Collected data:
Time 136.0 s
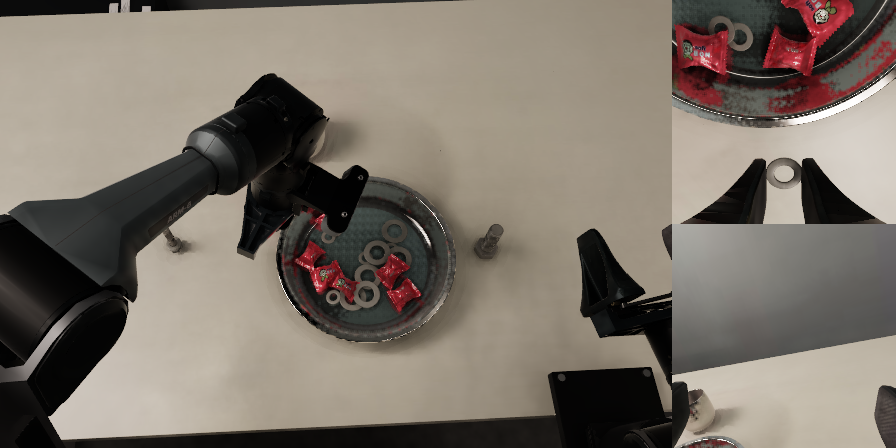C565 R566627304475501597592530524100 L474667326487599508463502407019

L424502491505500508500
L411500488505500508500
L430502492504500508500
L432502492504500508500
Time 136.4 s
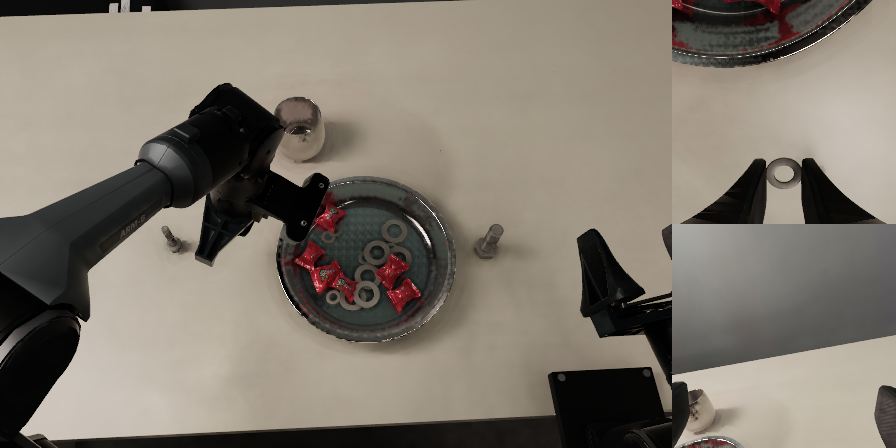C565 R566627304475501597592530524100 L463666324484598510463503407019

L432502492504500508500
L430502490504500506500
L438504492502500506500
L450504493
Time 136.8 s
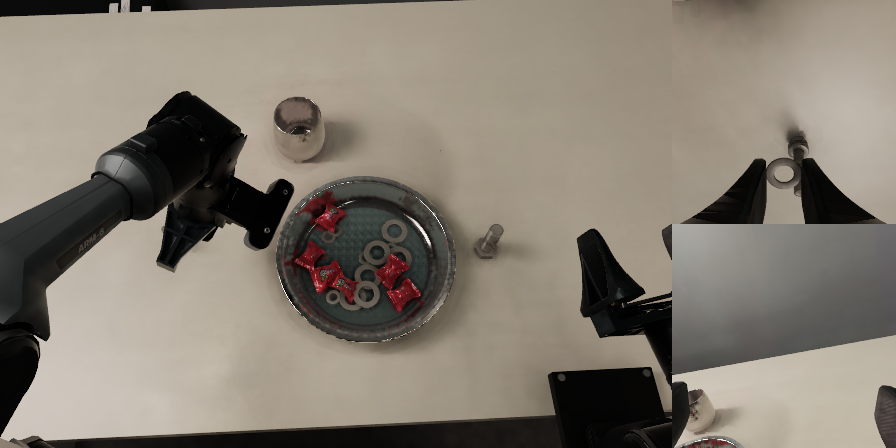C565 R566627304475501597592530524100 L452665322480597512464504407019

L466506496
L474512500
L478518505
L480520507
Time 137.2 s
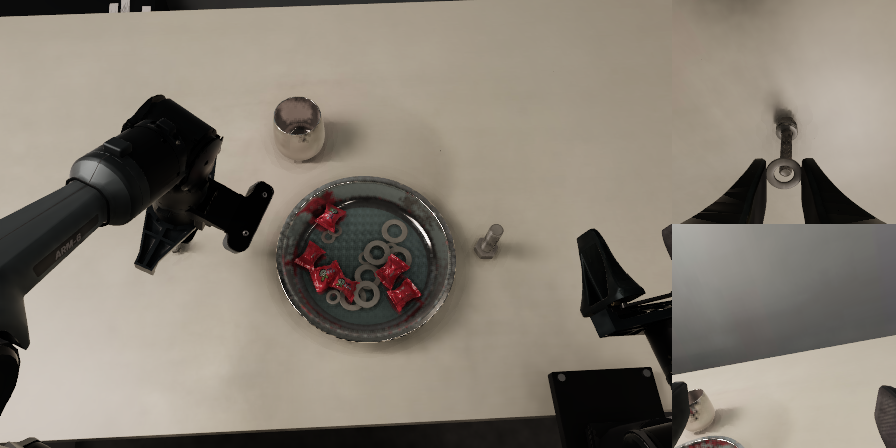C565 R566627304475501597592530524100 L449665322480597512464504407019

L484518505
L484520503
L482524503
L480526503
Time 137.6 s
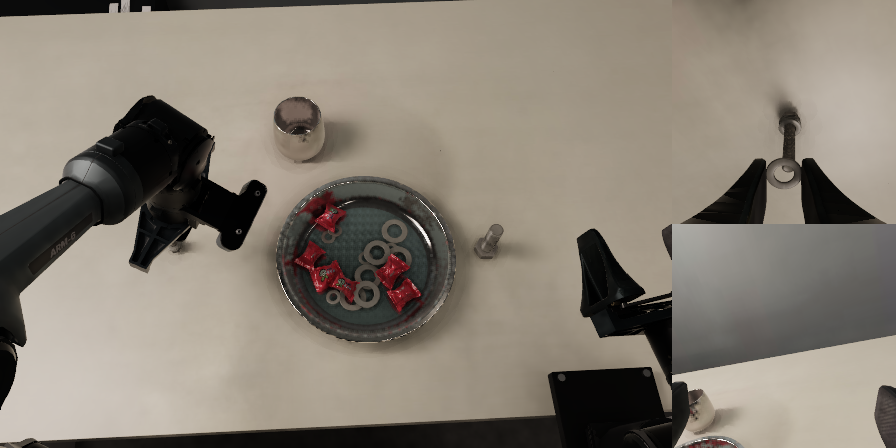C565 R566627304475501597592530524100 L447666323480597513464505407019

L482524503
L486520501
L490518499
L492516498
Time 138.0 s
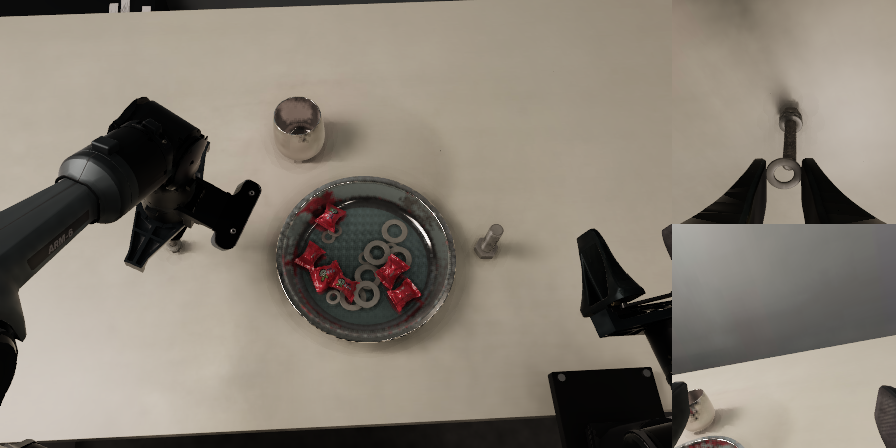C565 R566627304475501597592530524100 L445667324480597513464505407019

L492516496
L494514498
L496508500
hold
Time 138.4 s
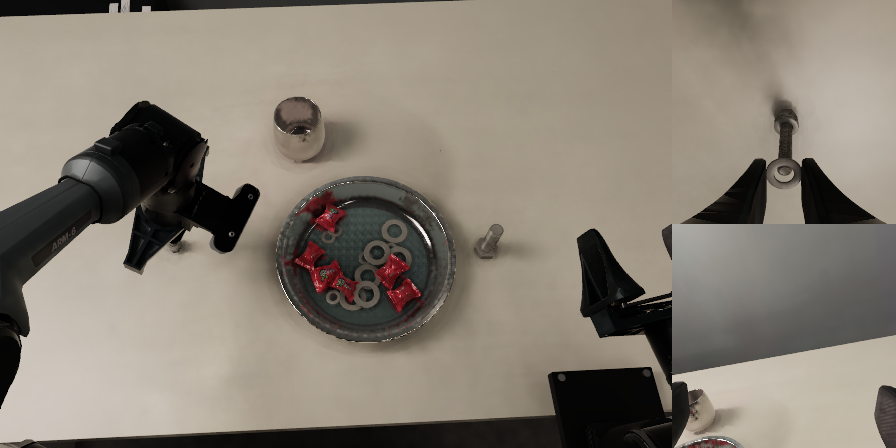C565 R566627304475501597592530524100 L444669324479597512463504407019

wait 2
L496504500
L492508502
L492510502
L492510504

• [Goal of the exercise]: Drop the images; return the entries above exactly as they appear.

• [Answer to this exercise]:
Time 136.0 s
C565 R566627304475501597592530524100 L474667326487599508463502407019

L424502491505500508500
L411500488505500508500
L430502492504500508500
L432502492504500508500
Time 136.4 s
C565 R566627304475501597592530524100 L463666324484598510463503407019

L432502492504500508500
L430502490504500506500
L438504492502500506500
L450504493
Time 136.8 s
C565 R566627304475501597592530524100 L452665322480597512464504407019

L466506496
L474512500
L478518505
L480520507
Time 137.2 s
C565 R566627304475501597592530524100 L449665322480597512464504407019

L484518505
L484520503
L482524503
L480526503
Time 137.6 s
C565 R566627304475501597592530524100 L447666323480597513464505407019

L482524503
L486520501
L490518499
L492516498
Time 138.0 s
C565 R566627304475501597592530524100 L445667324480597513464505407019

L492516496
L494514498
L496508500
hold
Time 138.4 s
C565 R566627304475501597592530524100 L444669324479597512463504407019

wait 2
L496504500
L492508502
L492510502
L492510504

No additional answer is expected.